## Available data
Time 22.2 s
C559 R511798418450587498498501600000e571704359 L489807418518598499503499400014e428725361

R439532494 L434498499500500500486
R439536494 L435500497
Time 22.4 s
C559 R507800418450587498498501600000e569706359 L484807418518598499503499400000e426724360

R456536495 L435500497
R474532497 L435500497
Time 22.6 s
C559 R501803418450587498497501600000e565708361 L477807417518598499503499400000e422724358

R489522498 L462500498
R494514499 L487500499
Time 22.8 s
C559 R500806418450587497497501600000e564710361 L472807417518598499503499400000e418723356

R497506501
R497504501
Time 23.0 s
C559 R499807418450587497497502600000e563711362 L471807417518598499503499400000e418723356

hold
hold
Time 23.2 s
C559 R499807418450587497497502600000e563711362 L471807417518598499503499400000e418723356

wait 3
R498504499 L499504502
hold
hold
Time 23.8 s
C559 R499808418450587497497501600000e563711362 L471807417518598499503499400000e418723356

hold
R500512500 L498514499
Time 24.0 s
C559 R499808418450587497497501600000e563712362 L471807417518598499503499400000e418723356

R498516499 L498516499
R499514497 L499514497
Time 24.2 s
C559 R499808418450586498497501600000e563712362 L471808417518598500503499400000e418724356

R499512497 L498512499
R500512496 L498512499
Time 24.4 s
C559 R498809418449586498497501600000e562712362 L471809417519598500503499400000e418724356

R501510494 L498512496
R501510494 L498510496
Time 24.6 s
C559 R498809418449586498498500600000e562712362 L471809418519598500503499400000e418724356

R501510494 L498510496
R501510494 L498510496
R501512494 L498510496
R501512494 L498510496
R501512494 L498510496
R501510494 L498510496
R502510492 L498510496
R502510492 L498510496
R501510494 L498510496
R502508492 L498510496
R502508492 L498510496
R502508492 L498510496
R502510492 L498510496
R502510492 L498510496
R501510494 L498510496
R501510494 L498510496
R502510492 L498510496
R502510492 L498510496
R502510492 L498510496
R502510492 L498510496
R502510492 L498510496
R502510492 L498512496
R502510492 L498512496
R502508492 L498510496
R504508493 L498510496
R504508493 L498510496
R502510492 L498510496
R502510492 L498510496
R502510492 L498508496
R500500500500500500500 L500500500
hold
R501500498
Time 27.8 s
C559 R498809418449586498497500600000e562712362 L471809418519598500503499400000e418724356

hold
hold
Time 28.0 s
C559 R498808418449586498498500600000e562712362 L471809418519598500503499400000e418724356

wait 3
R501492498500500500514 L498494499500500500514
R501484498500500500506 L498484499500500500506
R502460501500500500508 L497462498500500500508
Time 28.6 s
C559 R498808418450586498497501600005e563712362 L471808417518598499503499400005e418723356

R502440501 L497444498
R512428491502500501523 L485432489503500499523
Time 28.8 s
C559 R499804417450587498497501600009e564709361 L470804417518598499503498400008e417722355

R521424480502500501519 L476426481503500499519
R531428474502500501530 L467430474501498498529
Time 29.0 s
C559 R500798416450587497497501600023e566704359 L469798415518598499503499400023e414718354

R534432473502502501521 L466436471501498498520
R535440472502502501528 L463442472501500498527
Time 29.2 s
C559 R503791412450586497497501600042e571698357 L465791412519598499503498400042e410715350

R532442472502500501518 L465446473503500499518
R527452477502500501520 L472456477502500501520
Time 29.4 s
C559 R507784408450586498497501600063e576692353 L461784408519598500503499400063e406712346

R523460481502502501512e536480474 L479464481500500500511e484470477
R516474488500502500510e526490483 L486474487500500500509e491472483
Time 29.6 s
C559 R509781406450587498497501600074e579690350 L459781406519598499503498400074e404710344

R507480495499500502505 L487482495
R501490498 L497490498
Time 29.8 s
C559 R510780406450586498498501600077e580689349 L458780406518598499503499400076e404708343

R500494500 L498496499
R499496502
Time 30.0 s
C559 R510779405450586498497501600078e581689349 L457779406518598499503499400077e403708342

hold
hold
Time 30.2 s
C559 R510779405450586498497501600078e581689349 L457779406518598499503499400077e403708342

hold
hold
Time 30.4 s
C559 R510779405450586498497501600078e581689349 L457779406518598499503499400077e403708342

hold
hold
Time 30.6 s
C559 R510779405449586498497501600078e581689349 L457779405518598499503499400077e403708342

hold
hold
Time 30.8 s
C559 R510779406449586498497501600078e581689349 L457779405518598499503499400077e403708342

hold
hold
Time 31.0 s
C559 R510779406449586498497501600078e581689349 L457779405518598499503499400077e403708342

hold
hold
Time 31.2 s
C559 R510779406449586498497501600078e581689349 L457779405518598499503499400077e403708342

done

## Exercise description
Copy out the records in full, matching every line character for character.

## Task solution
Time 22.2 s
C559 R511798418450587498498501600000e571704359 L489807418518598499503499400014e428725361

R439532494 L434498499500500500486
R439536494 L435500497
Time 22.4 s
C559 R507800418450587498498501600000e569706359 L484807418518598499503499400000e426724360

R456536495 L435500497
R474532497 L435500497
Time 22.6 s
C559 R501803418450587498497501600000e565708361 L477807417518598499503499400000e422724358

R489522498 L462500498
R494514499 L487500499
Time 22.8 s
C559 R500806418450587497497501600000e564710361 L472807417518598499503499400000e418723356

R497506501
R497504501
Time 23.0 s
C559 R499807418450587497497502600000e563711362 L471807417518598499503499400000e418723356

hold
hold
Time 23.2 s
C559 R499807418450587497497502600000e563711362 L471807417518598499503499400000e418723356

wait 3
R498504499 L499504502
hold
hold
Time 23.8 s
C559 R499808418450587497497501600000e563711362 L471807417518598499503499400000e418723356

hold
R500512500 L498514499
Time 24.0 s
C559 R499808418450587497497501600000e563712362 L471807417518598499503499400000e418723356

R498516499 L498516499
R499514497 L499514497
Time 24.2 s
C559 R499808418450586498497501600000e563712362 L471808417518598500503499400000e418724356

R499512497 L498512499
R500512496 L498512499
Time 24.4 s
C559 R498809418449586498497501600000e562712362 L471809417519598500503499400000e418724356

R501510494 L498512496
R501510494 L498510496
Time 24.6 s
C559 R498809418449586498498500600000e562712362 L471809418519598500503499400000e418724356

R501510494 L498510496
R501510494 L498510496
R501512494 L498510496
R501512494 L498510496
R501512494 L498510496
R501510494 L498510496
R502510492 L498510496
R502510492 L498510496
R501510494 L498510496
R502508492 L498510496
R502508492 L498510496
R502508492 L498510496
R502510492 L498510496
R502510492 L498510496
R501510494 L498510496
R501510494 L498510496
R502510492 L498510496
R502510492 L498510496
R502510492 L498510496
R502510492 L498510496
R502510492 L498510496
R502510492 L498512496
R502510492 L498512496
R502508492 L498510496
R504508493 L498510496
R504508493 L498510496
R502510492 L498510496
R502510492 L498510496
R502510492 L498508496
R500500500500500500500 L500500500
hold
R501500498
Time 27.8 s
C559 R498809418449586498497500600000e562712362 L471809418519598500503499400000e418724356

hold
hold
Time 28.0 s
C559 R498808418449586498498500600000e562712362 L471809418519598500503499400000e418724356

wait 3
R501492498500500500514 L498494499500500500514
R501484498500500500506 L498484499500500500506
R502460501500500500508 L497462498500500500508
Time 28.6 s
C559 R498808418450586498497501600005e563712362 L471808417518598499503499400005e418723356

R502440501 L497444498
R512428491502500501523 L485432489503500499523
Time 28.8 s
C559 R499804417450587498497501600009e564709361 L470804417518598499503498400008e417722355

R521424480502500501519 L476426481503500499519
R531428474502500501530 L467430474501498498529
Time 29.0 s
C559 R500798416450587497497501600023e566704359 L469798415518598499503499400023e414718354

R534432473502502501521 L466436471501498498520
R535440472502502501528 L463442472501500498527
Time 29.2 s
C559 R503791412450586497497501600042e571698357 L465791412519598499503498400042e410715350

R532442472502500501518 L465446473503500499518
R527452477502500501520 L472456477502500501520
Time 29.4 s
C559 R507784408450586498497501600063e576692353 L461784408519598500503499400063e406712346

R523460481502502501512e536480474 L479464481500500500511e484470477
R516474488500502500510e526490483 L486474487500500500509e491472483
Time 29.6 s
C559 R509781406450587498497501600074e579690350 L459781406519598499503498400074e404710344

R507480495499500502505 L487482495
R501490498 L497490498
Time 29.8 s
C559 R510780406450586498498501600077e580689349 L458780406518598499503499400076e404708343

R500494500 L498496499
R499496502
Time 30.0 s
C559 R510779405450586498497501600078e581689349 L457779406518598499503499400077e403708342

hold
hold
Time 30.2 s
C559 R510779405450586498497501600078e581689349 L457779406518598499503499400077e403708342

hold
hold
Time 30.4 s
C559 R510779405450586498497501600078e581689349 L457779406518598499503499400077e403708342

hold
hold
Time 30.6 s
C559 R510779405449586498497501600078e581689349 L457779405518598499503499400077e403708342

hold
hold
Time 30.8 s
C559 R510779406449586498497501600078e581689349 L457779405518598499503499400077e403708342

hold
hold
Time 31.0 s
C559 R510779406449586498497501600078e581689349 L457779405518598499503499400077e403708342

hold
hold
Time 31.2 s
C559 R510779406449586498497501600078e581689349 L457779405518598499503499400077e403708342

done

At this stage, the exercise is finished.